System Load
If you receive any of the following System warnings in slack, it is often the result of a php error or attack.
NOTE: SYS_LOAD_AVG is not an issue until 200%
First, try and identify the cause using either HTOP or TOP or both:
- How to use the top command to monitor system processes
- How to use the htop command to monitor system processes
Pressing shift + h will condense the htop view and make it easier to identify a specific site or process causing the issue.
Most SYS_LOAD or SYS_CPU_USAGE alerts are due to an automated attack.
Diagnosing and resolving an automated attack
Most attacks are easily dealt with by banning the offending IP's.
- Use HTOP to diagnose which site or sites are currently under attack.
- Sort the table by using
f6and selecting a column, or clicking the column header - Use
shift + hto condense the table and make it easier to recognize the problem site - Often a single site will have mulitple
php-fpm: pool \{\{domain.com\}\}processes running and crashing the server - If the server is down and other sites are impacted, suspending the offending site in Gridpane's site settings panel will ensure other sites are available while we ban the offending IPs - having one site down is preferable to managing multiple clients experience downtime
- Once the offending site is identified, access the sites settings panel in Gridpane and check the site access logs and nginx error logs. Often a single IP or set of IPs will be clear as the offenders.
- If we control the sites DNS via Cloudflare, or the site is managed via Cloudflare for SaaS, log into Cloudflare and add the offending IP to the WAF block rules for that domain (or SaaS)
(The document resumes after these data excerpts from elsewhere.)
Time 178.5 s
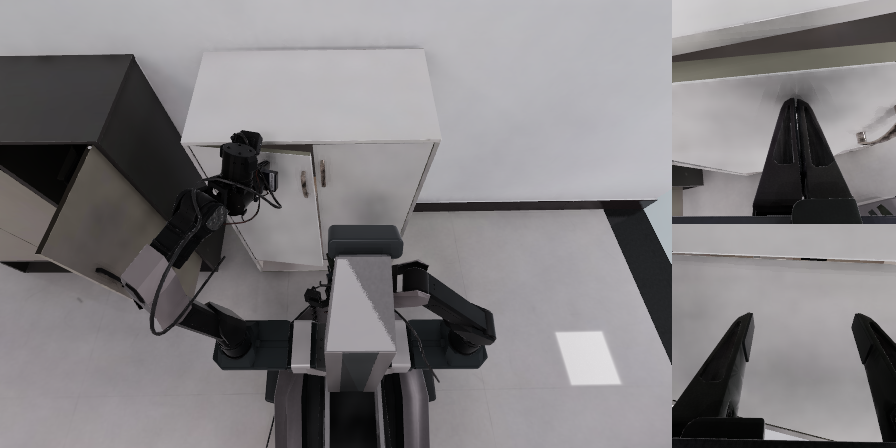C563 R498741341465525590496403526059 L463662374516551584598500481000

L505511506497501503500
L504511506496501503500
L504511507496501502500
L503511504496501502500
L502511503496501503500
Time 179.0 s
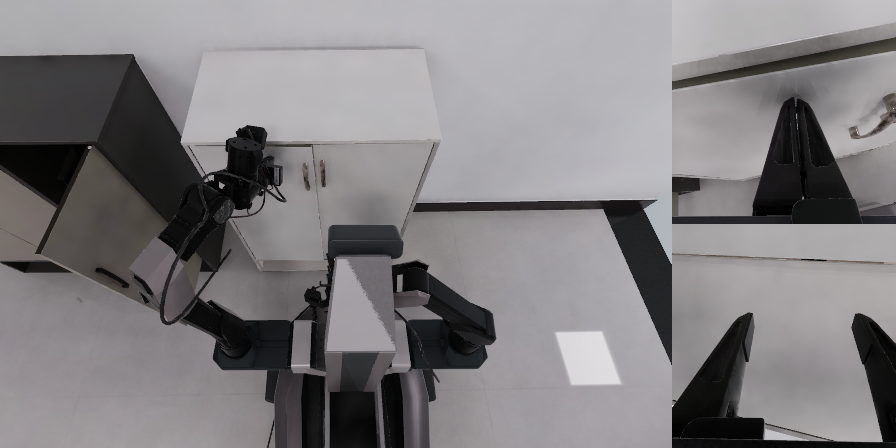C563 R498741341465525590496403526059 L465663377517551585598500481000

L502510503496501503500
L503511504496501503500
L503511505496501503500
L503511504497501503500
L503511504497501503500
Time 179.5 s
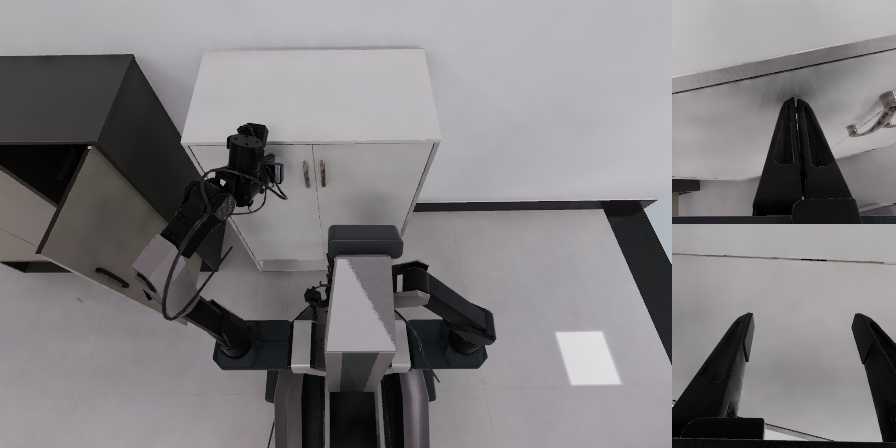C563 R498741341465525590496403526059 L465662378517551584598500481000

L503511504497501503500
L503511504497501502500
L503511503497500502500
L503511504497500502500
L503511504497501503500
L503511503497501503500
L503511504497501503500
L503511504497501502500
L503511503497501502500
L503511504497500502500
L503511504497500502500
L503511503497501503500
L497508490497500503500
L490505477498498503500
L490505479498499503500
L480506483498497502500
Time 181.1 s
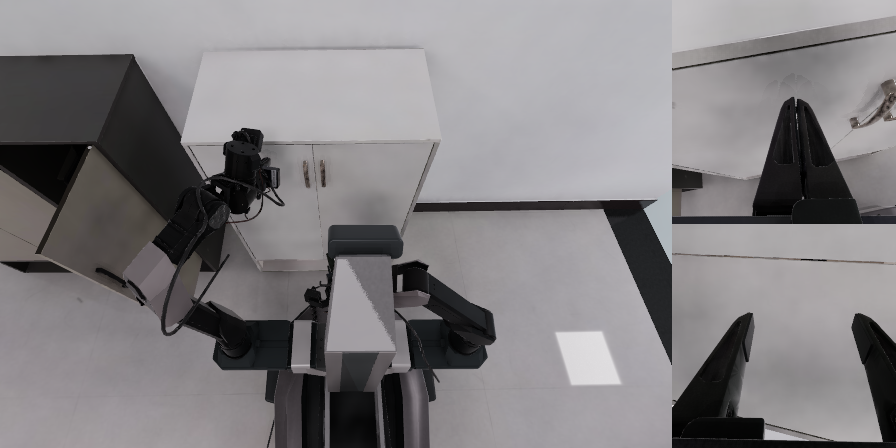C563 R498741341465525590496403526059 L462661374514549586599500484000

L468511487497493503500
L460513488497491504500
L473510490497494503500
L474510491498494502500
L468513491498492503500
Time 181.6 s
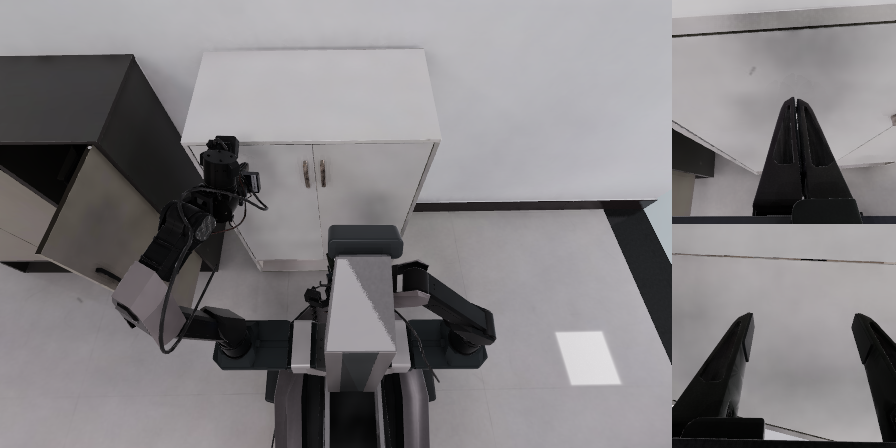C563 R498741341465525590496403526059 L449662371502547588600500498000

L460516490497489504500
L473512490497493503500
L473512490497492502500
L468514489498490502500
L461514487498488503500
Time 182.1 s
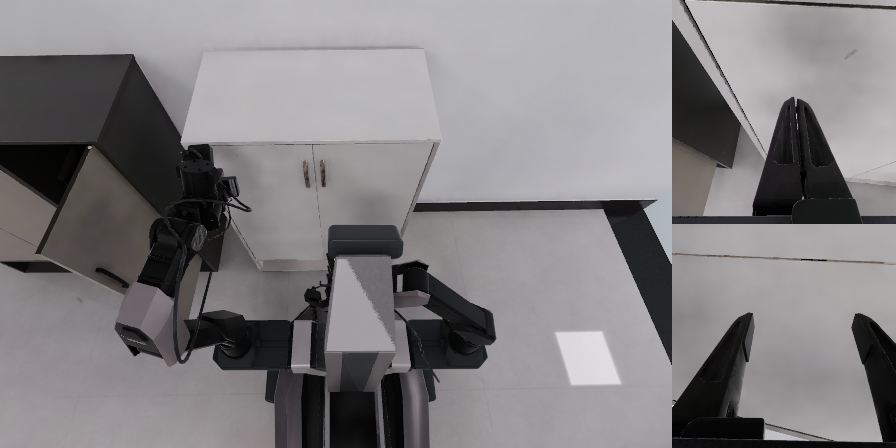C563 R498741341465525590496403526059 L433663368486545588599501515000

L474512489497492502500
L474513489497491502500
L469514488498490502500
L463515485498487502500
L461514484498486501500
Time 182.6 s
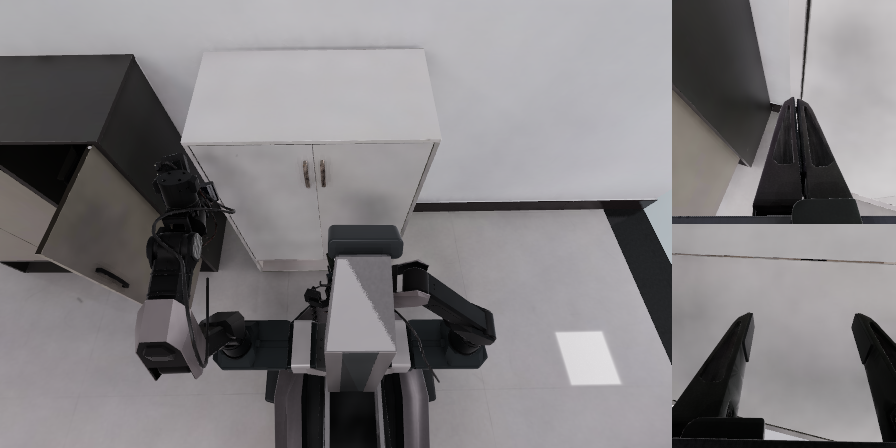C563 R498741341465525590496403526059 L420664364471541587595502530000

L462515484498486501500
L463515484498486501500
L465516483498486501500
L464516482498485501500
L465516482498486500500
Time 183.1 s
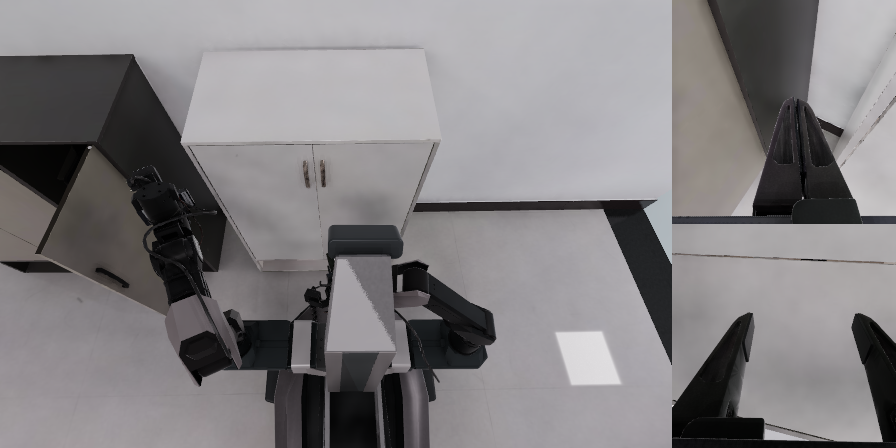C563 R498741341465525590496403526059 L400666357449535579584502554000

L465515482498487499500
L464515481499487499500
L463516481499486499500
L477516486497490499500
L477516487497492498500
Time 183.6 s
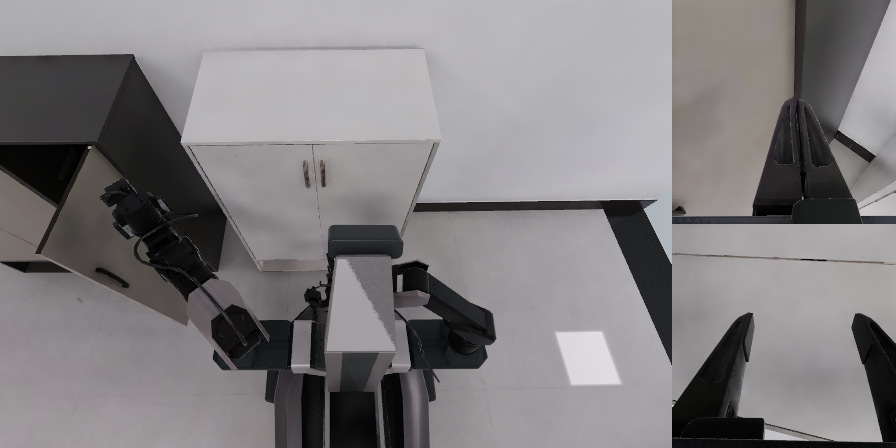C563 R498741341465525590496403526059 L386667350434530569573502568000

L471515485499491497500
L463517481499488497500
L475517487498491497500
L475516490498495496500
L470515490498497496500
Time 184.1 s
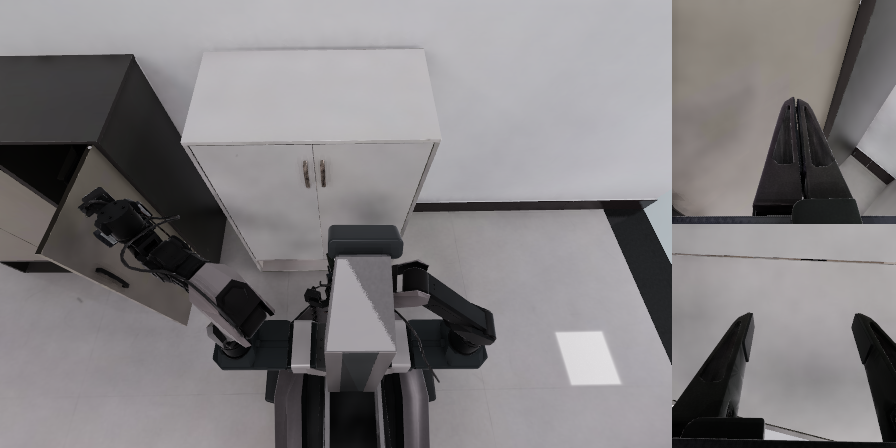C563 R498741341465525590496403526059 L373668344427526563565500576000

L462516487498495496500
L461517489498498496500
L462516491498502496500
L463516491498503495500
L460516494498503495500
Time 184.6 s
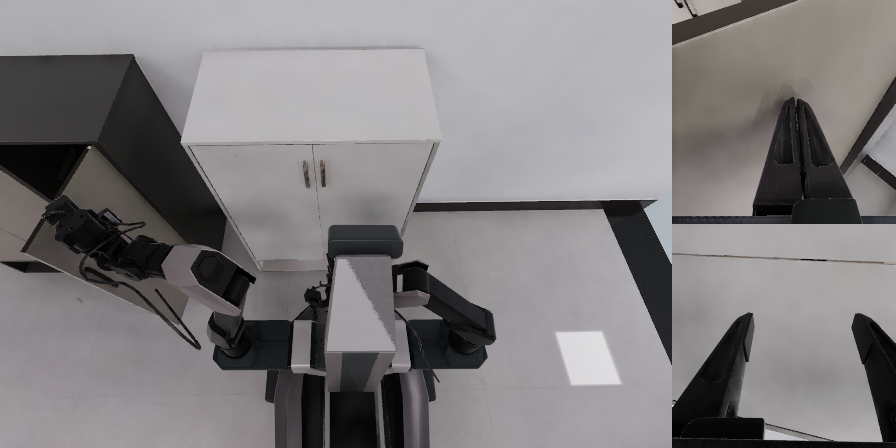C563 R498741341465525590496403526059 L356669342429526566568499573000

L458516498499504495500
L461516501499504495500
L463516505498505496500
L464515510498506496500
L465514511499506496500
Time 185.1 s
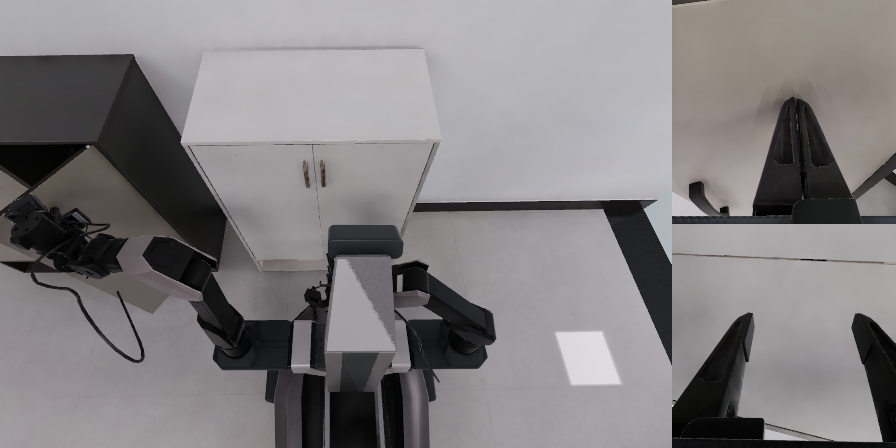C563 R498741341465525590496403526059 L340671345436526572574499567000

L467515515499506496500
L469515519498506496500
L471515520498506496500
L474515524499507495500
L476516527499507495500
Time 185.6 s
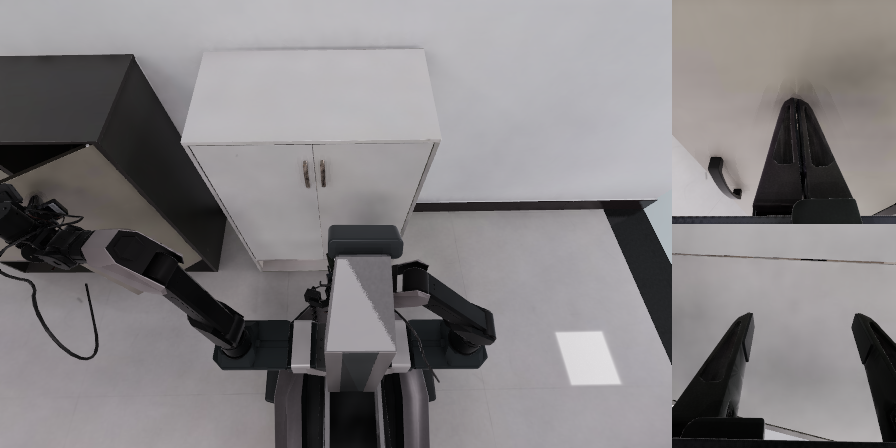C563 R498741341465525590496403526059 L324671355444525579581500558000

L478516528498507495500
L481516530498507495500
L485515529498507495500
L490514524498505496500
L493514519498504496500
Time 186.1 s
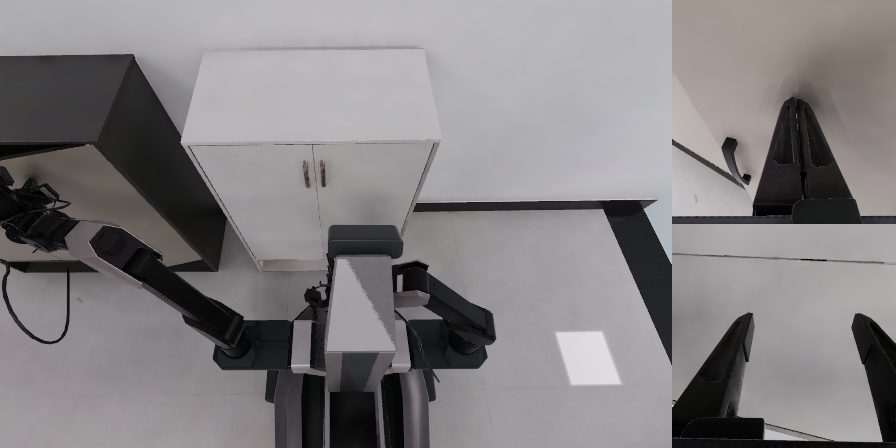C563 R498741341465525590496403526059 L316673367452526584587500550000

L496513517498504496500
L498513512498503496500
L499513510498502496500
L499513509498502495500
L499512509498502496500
- Find WAF rules under Domain -> Security -> Security Rules - the first rule is typically the rule containing all blocks
- Log the IP to be added across all domains WAF rulesets at a later time
Next, if it’s not an attack,
Warning examples
System Load Average
Note that “per core” refers to the system’s load average. 100% is equal to one vCPU, 200% is equal to two vCPU, and so on.
Monitor after these alerts:
SYS_LOAD_AVG_15 70% CPU Warning {host} {serverIP} 15 Minute Load average has been running at over 70% per core for over 1 hour.
SYS_LOAD_AVG_15 100% CPU Warning {host} {serverIP} 15 Minute Load average has been running at over 100% per core for over 30 minutes.
Take action if alert hits 200%
SYS_LOAD_AVG_15 200% CPU Warning {host} {serverIP} 15 Minute Load average has been running at over 200% per core for over 10 minutes.
System Memory Usage
Monitor after these alerts:
SYS_MEM_USAGE 70% RAM Warning {host} {serverIP} System Memory utilisation has exceeded 70% RAM for over 1 hour.
SYS_MEM_USAGE 80% RAM Warning {host} {serverIP} System Memory utilisation has exceeded 80% RAM for over 30 minutes.
Take action if alert hits sustained 90%+
SYS_MEM_USAGE 90% RAM Warning {host} {serverIP} System Memory utilisation has exceeded 90% RAM for over 10 minutes.
System CPU Usage
Monitor after these alerts:
SYS_CPU_USAGE {user} 30-70% CPU Warning {host} ${serverIP} {user} CPU utilisation has exceeded 30-70%. This is nothing to be too concerned about yet…
Take action if alert hits sustained 70%+
SYS_CPU_USAGE {user} 70+% CPU Warning {host} ${serverIP} {user} CPU utilisation has exceeded 70+%.
System Swap Memory
SYS_SWAP_MEM {aspect}% Usage Warning {host} {serverIP} System Swap Memory usage has exceeded {aspect}% of allocation!